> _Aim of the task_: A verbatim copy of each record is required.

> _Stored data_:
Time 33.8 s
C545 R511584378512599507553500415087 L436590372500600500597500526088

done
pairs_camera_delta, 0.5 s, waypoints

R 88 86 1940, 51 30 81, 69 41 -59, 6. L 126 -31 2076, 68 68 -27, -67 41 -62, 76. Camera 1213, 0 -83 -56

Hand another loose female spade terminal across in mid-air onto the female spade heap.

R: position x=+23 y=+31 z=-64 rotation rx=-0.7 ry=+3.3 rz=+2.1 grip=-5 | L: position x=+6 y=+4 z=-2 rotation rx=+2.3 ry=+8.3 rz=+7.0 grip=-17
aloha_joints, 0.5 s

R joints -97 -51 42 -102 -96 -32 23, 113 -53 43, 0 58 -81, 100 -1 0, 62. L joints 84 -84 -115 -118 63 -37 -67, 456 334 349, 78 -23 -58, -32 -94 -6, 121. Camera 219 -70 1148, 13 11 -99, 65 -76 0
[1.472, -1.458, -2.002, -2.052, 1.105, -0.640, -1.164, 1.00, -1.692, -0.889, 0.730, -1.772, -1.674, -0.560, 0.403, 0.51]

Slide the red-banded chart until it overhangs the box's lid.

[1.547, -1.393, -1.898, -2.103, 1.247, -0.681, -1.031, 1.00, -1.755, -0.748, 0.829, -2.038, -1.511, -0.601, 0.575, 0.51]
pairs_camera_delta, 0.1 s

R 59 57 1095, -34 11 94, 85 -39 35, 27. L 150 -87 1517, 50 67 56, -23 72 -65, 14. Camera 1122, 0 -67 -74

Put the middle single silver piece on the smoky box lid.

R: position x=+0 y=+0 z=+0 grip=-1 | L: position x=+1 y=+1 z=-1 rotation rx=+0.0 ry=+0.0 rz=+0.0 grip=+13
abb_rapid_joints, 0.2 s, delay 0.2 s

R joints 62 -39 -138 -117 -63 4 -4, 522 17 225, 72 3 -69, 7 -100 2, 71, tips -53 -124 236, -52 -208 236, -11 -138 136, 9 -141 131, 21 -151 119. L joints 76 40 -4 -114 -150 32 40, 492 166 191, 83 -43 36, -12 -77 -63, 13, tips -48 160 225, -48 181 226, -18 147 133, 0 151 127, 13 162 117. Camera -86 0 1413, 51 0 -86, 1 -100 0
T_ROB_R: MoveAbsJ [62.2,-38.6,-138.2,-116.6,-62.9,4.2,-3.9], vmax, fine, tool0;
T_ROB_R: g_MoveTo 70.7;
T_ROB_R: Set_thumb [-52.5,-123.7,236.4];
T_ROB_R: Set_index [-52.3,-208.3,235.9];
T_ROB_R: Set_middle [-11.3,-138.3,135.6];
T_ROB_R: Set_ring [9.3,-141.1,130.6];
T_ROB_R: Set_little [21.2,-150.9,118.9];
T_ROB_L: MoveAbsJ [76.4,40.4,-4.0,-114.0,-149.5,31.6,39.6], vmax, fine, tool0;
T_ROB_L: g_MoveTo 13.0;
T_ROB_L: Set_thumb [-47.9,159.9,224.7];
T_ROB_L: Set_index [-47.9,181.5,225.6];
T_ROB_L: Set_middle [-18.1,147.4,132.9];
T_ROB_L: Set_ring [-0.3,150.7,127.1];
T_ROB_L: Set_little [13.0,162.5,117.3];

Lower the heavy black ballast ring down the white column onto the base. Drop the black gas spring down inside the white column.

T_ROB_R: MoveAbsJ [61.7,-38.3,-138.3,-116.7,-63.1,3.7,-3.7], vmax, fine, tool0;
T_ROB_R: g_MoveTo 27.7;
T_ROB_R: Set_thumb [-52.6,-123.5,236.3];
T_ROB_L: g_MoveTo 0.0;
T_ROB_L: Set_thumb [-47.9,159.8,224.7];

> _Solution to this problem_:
Time 33.8 s
C545 R511584378512599507553500415087 L436590372500600500597500526088

done
pairs_camera_delta, 0.5 s, waypoints

R 88 86 1940, 51 30 81, 69 41 -59, 6. L 126 -31 2076, 68 68 -27, -67 41 -62, 76. Camera 1213, 0 -83 -56

Hand another loose female spade terminal across in mid-air onto the female spade heap.

R: position x=+23 y=+31 z=-64 rotation rx=-0.7 ry=+3.3 rz=+2.1 grip=-5 | L: position x=+6 y=+4 z=-2 rotation rx=+2.3 ry=+8.3 rz=+7.0 grip=-17
aloha_joints, 0.5 s

R joints -97 -51 42 -102 -96 -32 23, 113 -53 43, 0 58 -81, 100 -1 0, 62. L joints 84 -84 -115 -118 63 -37 -67, 456 334 349, 78 -23 -58, -32 -94 -6, 121. Camera 219 -70 1148, 13 11 -99, 65 -76 0
[1.472, -1.458, -2.002, -2.052, 1.105, -0.640, -1.164, 1.00, -1.692, -0.889, 0.730, -1.772, -1.674, -0.560, 0.403, 0.51]

Slide the red-banded chart until it overhangs the box's lid.

[1.547, -1.393, -1.898, -2.103, 1.247, -0.681, -1.031, 1.00, -1.755, -0.748, 0.829, -2.038, -1.511, -0.601, 0.575, 0.51]
pairs_camera_delta, 0.1 s

R 59 57 1095, -34 11 94, 85 -39 35, 27. L 150 -87 1517, 50 67 56, -23 72 -65, 14. Camera 1122, 0 -67 -74

Put the middle single silver piece on the smoky box lid.

R: position x=+0 y=+0 z=+0 grip=-1 | L: position x=+1 y=+1 z=-1 rotation rx=+0.0 ry=+0.0 rz=+0.0 grip=+13
abb_rapid_joints, 0.2 s, delay 0.2 s

R joints 62 -39 -138 -117 -63 4 -4, 522 17 225, 72 3 -69, 7 -100 2, 71, tips -53 -124 236, -52 -208 236, -11 -138 136, 9 -141 131, 21 -151 119. L joints 76 40 -4 -114 -150 32 40, 492 166 191, 83 -43 36, -12 -77 -63, 13, tips -48 160 225, -48 181 226, -18 147 133, 0 151 127, 13 162 117. Camera -86 0 1413, 51 0 -86, 1 -100 0
T_ROB_R: MoveAbsJ [62.2,-38.6,-138.2,-116.6,-62.9,4.2,-3.9], vmax, fine, tool0;
T_ROB_R: g_MoveTo 70.7;
T_ROB_R: Set_thumb [-52.5,-123.7,236.4];
T_ROB_R: Set_index [-52.3,-208.3,235.9];
T_ROB_R: Set_middle [-11.3,-138.3,135.6];
T_ROB_R: Set_ring [9.3,-141.1,130.6];
T_ROB_R: Set_little [21.2,-150.9,118.9];
T_ROB_L: MoveAbsJ [76.4,40.4,-4.0,-114.0,-149.5,31.6,39.6], vmax, fine, tool0;
T_ROB_L: g_MoveTo 13.0;
T_ROB_L: Set_thumb [-47.9,159.9,224.7];
T_ROB_L: Set_index [-47.9,181.5,225.6];
T_ROB_L: Set_middle [-18.1,147.4,132.9];
T_ROB_L: Set_ring [-0.3,150.7,127.1];
T_ROB_L: Set_little [13.0,162.5,117.3];

Lower the heavy black ballast ring down the white column onto the base. Drop the black gas spring down inside the white column.

T_ROB_R: MoveAbsJ [61.7,-38.3,-138.3,-116.7,-63.1,3.7,-3.7], vmax, fine, tool0;
T_ROB_R: g_MoveTo 27.7;
T_ROB_R: Set_thumb [-52.6,-123.5,236.3];
T_ROB_L: g_MoveTo 0.0;
T_ROB_L: Set_thumb [-47.9,159.8,224.7];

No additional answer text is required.